Authors: S.K. Koh, G.K. Ananthasuresh, X. Yang and J. Saven
Affilation: Indian Institute of Science, India
Pages: 520 - 523
Keywords: protein design, optimization, molecular design
In our earlier work, we had introduced continuous modeling of two discrete states (H: Hydrophobic; P: Polar) of the amino acid monomers and presented a deterministic continuous optimization method to design the sequence that minimizes the energy for a desired conformation of proteins.
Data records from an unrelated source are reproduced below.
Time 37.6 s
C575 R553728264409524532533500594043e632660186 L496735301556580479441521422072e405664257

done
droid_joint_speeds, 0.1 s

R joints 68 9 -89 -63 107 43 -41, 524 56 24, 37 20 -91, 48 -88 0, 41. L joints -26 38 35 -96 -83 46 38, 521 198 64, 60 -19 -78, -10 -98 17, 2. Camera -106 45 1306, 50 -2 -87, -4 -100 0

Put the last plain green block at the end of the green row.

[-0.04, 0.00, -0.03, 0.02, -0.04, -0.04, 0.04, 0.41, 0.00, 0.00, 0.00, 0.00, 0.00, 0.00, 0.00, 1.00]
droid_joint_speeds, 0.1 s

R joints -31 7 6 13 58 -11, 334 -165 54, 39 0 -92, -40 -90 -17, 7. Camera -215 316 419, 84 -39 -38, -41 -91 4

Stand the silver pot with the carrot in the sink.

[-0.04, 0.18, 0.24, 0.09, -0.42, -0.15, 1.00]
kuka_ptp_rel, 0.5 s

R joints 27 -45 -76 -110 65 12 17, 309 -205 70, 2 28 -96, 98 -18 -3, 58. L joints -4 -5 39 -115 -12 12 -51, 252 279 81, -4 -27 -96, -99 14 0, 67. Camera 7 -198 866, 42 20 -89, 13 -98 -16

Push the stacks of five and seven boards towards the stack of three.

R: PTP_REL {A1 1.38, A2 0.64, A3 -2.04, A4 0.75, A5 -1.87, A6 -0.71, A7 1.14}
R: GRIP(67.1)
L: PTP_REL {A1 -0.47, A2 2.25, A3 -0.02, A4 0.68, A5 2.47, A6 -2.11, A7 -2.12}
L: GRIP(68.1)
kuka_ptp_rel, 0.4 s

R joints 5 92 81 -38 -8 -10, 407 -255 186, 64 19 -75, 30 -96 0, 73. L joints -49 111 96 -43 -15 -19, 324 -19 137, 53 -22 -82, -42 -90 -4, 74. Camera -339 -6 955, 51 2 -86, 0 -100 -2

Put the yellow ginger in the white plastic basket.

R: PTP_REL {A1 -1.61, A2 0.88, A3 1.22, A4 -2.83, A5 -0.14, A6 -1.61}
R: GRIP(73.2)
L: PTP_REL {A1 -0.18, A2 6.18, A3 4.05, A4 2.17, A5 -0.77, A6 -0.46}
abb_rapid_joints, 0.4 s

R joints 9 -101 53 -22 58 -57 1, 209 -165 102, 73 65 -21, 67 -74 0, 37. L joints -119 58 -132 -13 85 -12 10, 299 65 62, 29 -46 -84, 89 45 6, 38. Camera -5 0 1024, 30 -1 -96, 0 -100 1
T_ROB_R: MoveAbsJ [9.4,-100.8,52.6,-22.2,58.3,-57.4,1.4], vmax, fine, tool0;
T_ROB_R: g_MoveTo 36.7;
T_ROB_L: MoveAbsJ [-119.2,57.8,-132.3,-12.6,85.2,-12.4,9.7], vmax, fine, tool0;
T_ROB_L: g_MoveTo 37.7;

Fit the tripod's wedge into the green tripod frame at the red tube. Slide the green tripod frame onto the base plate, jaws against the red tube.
In this paper, we extend our previous method to handle multiple monomer types so that real proteins with more amino acid monomers than just HP could be designed with significant computational efficiency over the existing non-deterministic methods. By using two variables for each residue site (thus, 2N variables for an N-residue protein), continuous states of m different monomer types and the corresponding inter-residue interaction energy are defined. The energy is then minimized with respect to the 2N variables using efficient gradient-based optimization methods. The results with small-sized lattice models are used to validate the method. The initial guess for the optimization problem is generated in a preceding stage either by our previously reported quadratic programming formulation or by a statistical theory based method. The example of a real protein (PDB code: 1SRL) took less than 5 minutes on a desktop computer. The obtained minimum energy given for this case is lower than that of competing methods.